Coef:  [ 0.98244296 -2.07111263  3.0069251 ]
Intercept:  0.5436236174555944

The code is easy and the result looks acceptable, isn’t it?
While our true coefficients are [1, -2, 3] and the noise added is roundly zero, the predicted coefficients are quite close and the intercept is indeed near 0. Good job!

And here is how we use our regressor to predict new data:

test_pred = reg.predict(test_data)
print('test_y-value:', test_label)
print('test_pred:', test_pred)

test_y-value: [125.05774981   4.12095121]
test_pred: [125.68621177   4.16768103]

Neat!
Even on testing data, the predictions have very high accuracy as they have very small errors.

We have just walked through how to make a linear regressor.
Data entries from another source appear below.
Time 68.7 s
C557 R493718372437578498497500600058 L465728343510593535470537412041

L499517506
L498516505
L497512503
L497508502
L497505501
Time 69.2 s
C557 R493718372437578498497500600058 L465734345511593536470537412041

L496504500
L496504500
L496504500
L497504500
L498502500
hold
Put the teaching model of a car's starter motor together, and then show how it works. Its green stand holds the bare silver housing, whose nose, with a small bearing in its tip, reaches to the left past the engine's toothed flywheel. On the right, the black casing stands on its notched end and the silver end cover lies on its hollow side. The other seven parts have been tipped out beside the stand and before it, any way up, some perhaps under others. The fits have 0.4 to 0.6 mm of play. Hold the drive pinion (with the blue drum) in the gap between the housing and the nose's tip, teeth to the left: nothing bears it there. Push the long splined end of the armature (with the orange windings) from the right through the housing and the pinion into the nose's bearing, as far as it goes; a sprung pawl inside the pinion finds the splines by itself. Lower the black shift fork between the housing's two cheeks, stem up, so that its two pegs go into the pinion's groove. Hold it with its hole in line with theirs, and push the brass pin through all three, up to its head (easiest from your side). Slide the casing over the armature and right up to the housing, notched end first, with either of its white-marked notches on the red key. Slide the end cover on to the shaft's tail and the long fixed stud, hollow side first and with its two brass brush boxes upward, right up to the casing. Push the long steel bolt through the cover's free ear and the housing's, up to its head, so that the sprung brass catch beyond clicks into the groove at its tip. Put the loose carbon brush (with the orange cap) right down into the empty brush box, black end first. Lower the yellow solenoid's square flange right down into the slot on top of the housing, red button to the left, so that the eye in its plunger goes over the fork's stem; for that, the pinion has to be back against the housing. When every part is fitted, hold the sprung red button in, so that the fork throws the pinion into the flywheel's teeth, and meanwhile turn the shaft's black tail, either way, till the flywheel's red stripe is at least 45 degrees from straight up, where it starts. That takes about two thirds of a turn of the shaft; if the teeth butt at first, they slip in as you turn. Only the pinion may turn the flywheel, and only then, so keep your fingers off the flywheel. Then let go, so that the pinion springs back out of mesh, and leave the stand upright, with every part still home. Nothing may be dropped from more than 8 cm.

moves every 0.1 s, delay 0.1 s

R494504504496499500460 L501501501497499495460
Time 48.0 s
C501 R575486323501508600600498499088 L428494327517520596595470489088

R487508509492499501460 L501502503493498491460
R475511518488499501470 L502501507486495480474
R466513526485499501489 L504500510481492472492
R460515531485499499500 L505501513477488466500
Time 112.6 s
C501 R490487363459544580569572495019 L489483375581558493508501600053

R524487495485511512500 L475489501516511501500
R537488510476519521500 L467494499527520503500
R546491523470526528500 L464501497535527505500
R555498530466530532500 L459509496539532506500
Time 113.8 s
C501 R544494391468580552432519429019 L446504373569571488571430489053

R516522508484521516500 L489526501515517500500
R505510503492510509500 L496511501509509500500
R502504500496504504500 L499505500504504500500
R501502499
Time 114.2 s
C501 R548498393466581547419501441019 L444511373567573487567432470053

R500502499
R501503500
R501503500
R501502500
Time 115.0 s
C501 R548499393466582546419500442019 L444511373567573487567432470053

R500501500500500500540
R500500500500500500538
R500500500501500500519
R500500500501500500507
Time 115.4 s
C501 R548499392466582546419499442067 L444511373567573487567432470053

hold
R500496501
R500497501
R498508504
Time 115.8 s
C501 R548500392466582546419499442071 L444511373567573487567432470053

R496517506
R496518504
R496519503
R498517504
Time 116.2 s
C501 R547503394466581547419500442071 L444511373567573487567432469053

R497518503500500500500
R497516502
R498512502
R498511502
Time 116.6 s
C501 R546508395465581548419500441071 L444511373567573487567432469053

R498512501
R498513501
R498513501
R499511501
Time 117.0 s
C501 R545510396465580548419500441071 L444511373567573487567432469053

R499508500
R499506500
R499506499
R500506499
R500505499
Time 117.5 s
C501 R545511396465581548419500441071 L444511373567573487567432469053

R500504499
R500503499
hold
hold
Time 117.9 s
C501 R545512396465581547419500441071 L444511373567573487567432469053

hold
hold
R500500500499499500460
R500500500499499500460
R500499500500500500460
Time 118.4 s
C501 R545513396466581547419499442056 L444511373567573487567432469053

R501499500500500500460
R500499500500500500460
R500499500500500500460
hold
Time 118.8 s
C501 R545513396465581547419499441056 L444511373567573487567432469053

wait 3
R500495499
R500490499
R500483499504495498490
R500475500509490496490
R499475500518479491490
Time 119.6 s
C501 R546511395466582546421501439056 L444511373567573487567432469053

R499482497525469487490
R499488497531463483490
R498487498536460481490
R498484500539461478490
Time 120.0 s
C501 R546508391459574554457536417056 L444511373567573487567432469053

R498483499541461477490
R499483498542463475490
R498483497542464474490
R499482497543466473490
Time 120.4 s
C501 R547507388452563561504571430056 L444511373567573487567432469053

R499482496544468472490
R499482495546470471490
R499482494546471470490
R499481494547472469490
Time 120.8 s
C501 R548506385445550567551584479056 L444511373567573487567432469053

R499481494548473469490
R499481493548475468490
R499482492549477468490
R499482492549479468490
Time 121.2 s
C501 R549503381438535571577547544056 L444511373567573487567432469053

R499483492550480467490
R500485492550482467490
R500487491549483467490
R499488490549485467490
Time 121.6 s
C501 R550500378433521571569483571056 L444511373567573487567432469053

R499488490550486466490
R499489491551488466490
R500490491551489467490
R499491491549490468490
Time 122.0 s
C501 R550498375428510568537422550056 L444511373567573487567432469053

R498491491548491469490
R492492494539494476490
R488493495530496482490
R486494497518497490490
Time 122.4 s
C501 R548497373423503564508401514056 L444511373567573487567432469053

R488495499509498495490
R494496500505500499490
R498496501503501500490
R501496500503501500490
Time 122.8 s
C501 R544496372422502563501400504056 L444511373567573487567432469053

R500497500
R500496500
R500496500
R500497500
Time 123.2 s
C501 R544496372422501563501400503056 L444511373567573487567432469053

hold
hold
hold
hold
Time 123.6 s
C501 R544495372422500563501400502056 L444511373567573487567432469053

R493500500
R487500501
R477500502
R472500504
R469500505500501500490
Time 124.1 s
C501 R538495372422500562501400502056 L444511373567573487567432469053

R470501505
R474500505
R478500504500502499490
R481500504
Simple, right?
Indeed, sklearn made complicated things candies for us. Just by calling 2 methods: “fit” to train and “predict” to get the predictions, and that’s all. The same also goes for its other models, remember, just “fit” and “predict” will get you the desired results. Below, we will have a practice with the Lasso model.

2. Lasso

From: sklearn.linear_model.Lasso

Recall that Lasso is just Linear Regression plus L1 regularization. If you are not so familiar with Lasso or regularization, here is a reference.
Even though we are making a Lasso here, the processes for Ridge and ElasticNet are just the same. Just call Ridge or ElasticNet instead of Lasso and you will get another regressor.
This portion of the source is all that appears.